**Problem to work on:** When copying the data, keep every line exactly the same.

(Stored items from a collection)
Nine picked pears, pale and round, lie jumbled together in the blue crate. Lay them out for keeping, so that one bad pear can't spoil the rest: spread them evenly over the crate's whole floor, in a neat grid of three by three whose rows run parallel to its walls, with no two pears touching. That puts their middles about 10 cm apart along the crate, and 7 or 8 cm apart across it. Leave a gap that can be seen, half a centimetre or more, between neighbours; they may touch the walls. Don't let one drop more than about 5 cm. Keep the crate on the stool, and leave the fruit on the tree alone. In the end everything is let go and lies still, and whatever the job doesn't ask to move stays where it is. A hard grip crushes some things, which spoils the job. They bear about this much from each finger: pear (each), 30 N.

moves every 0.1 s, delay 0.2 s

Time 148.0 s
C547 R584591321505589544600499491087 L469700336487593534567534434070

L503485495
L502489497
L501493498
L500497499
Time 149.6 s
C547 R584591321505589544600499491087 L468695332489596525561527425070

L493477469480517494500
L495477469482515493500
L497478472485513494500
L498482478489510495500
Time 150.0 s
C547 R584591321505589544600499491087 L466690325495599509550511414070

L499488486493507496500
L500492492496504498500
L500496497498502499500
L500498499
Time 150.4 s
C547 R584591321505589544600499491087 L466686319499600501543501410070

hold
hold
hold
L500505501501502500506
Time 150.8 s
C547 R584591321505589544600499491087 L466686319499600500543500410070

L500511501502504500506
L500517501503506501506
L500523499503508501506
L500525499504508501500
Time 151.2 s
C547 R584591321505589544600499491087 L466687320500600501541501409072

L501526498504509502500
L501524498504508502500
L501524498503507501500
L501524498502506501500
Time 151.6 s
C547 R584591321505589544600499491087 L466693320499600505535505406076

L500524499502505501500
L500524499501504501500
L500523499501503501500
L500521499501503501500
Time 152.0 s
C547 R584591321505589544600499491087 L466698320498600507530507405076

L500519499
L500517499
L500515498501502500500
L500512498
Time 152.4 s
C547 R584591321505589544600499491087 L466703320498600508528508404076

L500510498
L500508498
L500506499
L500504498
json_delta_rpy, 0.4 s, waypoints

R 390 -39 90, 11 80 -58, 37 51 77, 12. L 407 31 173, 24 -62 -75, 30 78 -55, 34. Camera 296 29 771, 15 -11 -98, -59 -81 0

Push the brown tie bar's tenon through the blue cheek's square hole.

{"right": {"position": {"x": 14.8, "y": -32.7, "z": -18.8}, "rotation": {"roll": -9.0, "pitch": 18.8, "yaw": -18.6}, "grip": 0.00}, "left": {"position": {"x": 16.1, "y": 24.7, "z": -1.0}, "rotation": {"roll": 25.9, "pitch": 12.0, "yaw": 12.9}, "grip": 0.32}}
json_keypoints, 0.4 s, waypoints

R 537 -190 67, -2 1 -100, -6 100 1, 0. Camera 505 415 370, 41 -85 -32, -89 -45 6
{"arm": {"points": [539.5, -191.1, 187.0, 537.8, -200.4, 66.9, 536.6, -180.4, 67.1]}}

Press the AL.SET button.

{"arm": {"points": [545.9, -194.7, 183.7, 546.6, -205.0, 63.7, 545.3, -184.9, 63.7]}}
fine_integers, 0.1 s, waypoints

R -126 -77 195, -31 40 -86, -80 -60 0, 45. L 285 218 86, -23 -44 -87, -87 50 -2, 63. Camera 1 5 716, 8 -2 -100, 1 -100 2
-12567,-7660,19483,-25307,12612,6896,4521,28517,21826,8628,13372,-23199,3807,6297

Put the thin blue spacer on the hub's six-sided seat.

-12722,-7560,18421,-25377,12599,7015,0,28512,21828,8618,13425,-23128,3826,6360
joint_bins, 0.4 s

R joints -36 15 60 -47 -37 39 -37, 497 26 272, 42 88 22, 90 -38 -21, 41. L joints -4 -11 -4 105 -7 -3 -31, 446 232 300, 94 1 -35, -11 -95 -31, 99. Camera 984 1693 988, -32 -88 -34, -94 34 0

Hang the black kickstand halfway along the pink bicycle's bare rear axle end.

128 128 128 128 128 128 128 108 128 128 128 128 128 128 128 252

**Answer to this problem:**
Nine picked pears, pale and round, lie jumbled together in the blue crate. Lay them out for keeping, so that one bad pear can't spoil the rest: spread them evenly over the crate's whole floor, in a neat grid of three by three whose rows run parallel to its walls, with no two pears touching. That puts their middles about 10 cm apart along the crate, and 7 or 8 cm apart across it. Leave a gap that can be seen, half a centimetre or more, between neighbours; they may touch the walls. Don't let one drop more than about 5 cm. Keep the crate on the stool, and leave the fruit on the tree alone. In the end everything is let go and lies still, and whatever the job doesn't ask to move stays where it is. A hard grip crushes some things, which spoils the job. They bear about this much from each finger: pear (each), 30 N.

moves every 0.1 s, delay 0.2 s

Time 148.0 s
C547 R584591321505589544600499491087 L469700336487593534567534434070

L503485495
L502489497
L501493498
L500497499
Time 149.6 s
C547 R584591321505589544600499491087 L468695332489596525561527425070

L493477469480517494500
L495477469482515493500
L497478472485513494500
L498482478489510495500
Time 150.0 s
C547 R584591321505589544600499491087 L466690325495599509550511414070

L499488486493507496500
L500492492496504498500
L500496497498502499500
L500498499
Time 150.4 s
C547 R584591321505589544600499491087 L466686319499600501543501410070

hold
hold
hold
L500505501501502500506
Time 150.8 s
C547 R584591321505589544600499491087 L466686319499600500543500410070

L500511501502504500506
L500517501503506501506
L500523499503508501506
L500525499504508501500
Time 151.2 s
C547 R584591321505589544600499491087 L466687320500600501541501409072

L501526498504509502500
L501524498504508502500
L501524498503507501500
L501524498502506501500
Time 151.6 s
C547 R584591321505589544600499491087 L466693320499600505535505406076

L500524499502505501500
L500524499501504501500
L500523499501503501500
L500521499501503501500
Time 152.0 s
C547 R584591321505589544600499491087 L466698320498600507530507405076

L500519499
L500517499
L500515498501502500500
L500512498
Time 152.4 s
C547 R584591321505589544600499491087 L466703320498600508528508404076

L500510498
L500508498
L500506499
L500504498
json_delta_rpy, 0.4 s, waypoints

R 390 -39 90, 11 80 -58, 37 51 77, 12. L 407 31 173, 24 -62 -75, 30 78 -55, 34. Camera 296 29 771, 15 -11 -98, -59 -81 0

Push the brown tie bar's tenon through the blue cheek's square hole.

{"right": {"position": {"x": 14.8, "y": -32.7, "z": -18.8}, "rotation": {"roll": -9.0, "pitch": 18.8, "yaw": -18.6}, "grip": 0.00}, "left": {"position": {"x": 16.1, "y": 24.7, "z": -1.0}, "rotation": {"roll": 25.9, "pitch": 12.0, "yaw": 12.9}, "grip": 0.32}}
json_keypoints, 0.4 s, waypoints

R 537 -190 67, -2 1 -100, -6 100 1, 0. Camera 505 415 370, 41 -85 -32, -89 -45 6
{"arm": {"points": [539.5, -191.1, 187.0, 537.8, -200.4, 66.9, 536.6, -180.4, 67.1]}}

Press the AL.SET button.

{"arm": {"points": [545.9, -194.7, 183.7, 546.6, -205.0, 63.7, 545.3, -184.9, 63.7]}}
fine_integers, 0.1 s, waypoints

R -126 -77 195, -31 40 -86, -80 -60 0, 45. L 285 218 86, -23 -44 -87, -87 50 -2, 63. Camera 1 5 716, 8 -2 -100, 1 -100 2
-12567,-7660,19483,-25307,12612,6896,4521,28517,21826,8628,13372,-23199,3807,6297

Put the thin blue spacer on the hub's six-sided seat.

-12722,-7560,18421,-25377,12599,7015,0,28512,21828,8618,13425,-23128,3826,6360
joint_bins, 0.4 s

R joints -36 15 60 -47 -37 39 -37, 497 26 272, 42 88 22, 90 -38 -21, 41. L joints -4 -11 -4 105 -7 -3 -31, 446 232 300, 94 1 -35, -11 -95 -31, 99. Camera 984 1693 988, -32 -88 -34, -94 34 0

Hang the black kickstand halfway along the pink bicycle's bare rear axle end.

128 128 128 128 128 128 128 108 128 128 128 128 128 128 128 252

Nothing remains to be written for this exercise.